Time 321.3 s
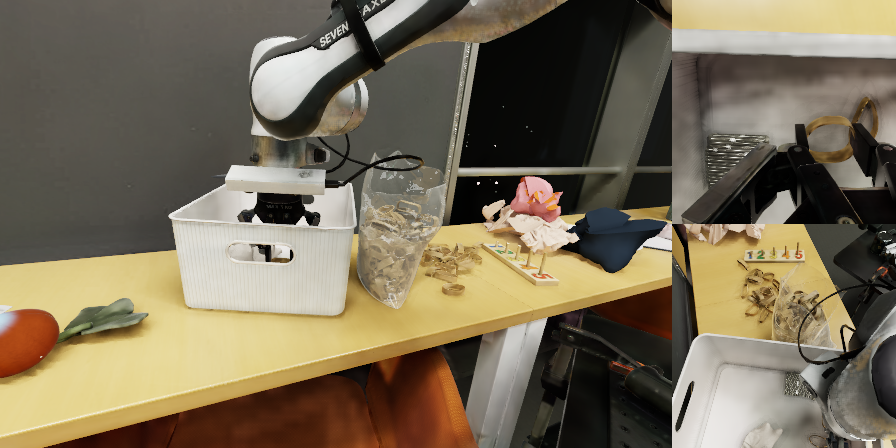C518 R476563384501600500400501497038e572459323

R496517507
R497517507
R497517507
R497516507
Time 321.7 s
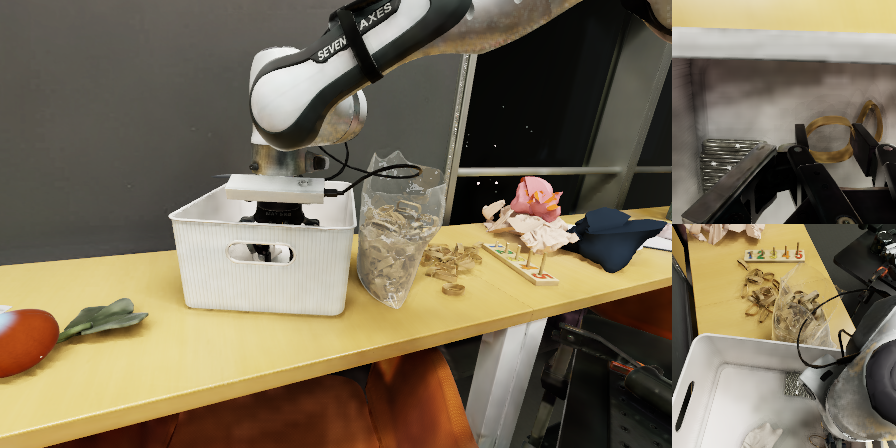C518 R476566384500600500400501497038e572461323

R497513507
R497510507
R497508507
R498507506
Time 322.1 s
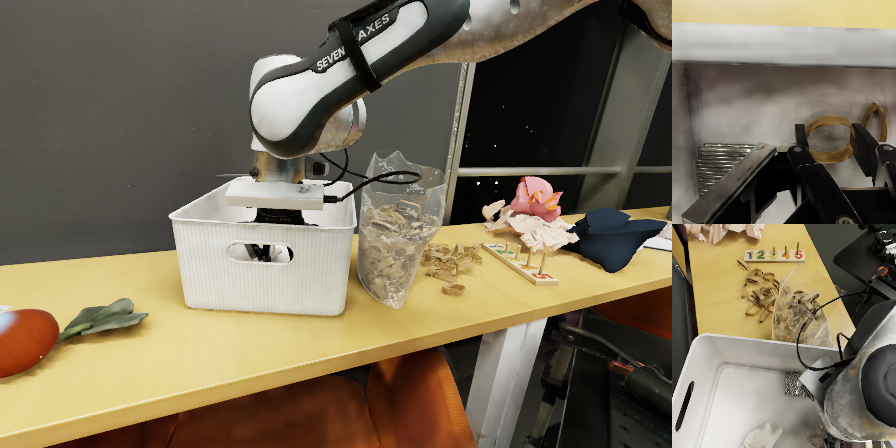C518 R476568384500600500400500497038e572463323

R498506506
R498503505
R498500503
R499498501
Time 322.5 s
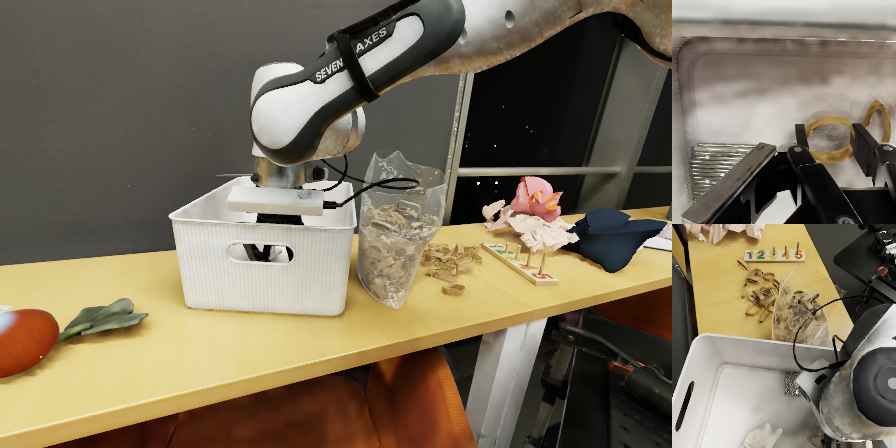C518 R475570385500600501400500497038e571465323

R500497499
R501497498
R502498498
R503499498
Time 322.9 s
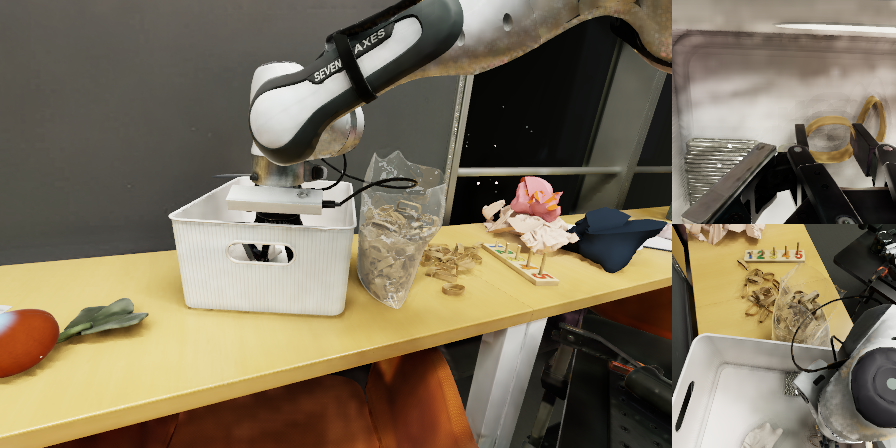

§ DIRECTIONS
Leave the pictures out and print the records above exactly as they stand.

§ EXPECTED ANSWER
Time 321.3 s
C518 R476563384501600500400501497038e572459323

R496517507
R497517507
R497517507
R497516507
Time 321.7 s
C518 R476566384500600500400501497038e572461323

R497513507
R497510507
R497508507
R498507506
Time 322.1 s
C518 R476568384500600500400500497038e572463323

R498506506
R498503505
R498500503
R499498501
Time 322.5 s
C518 R475570385500600501400500497038e571465323

R500497499
R501497498
R502498498
R503499498
Time 322.9 s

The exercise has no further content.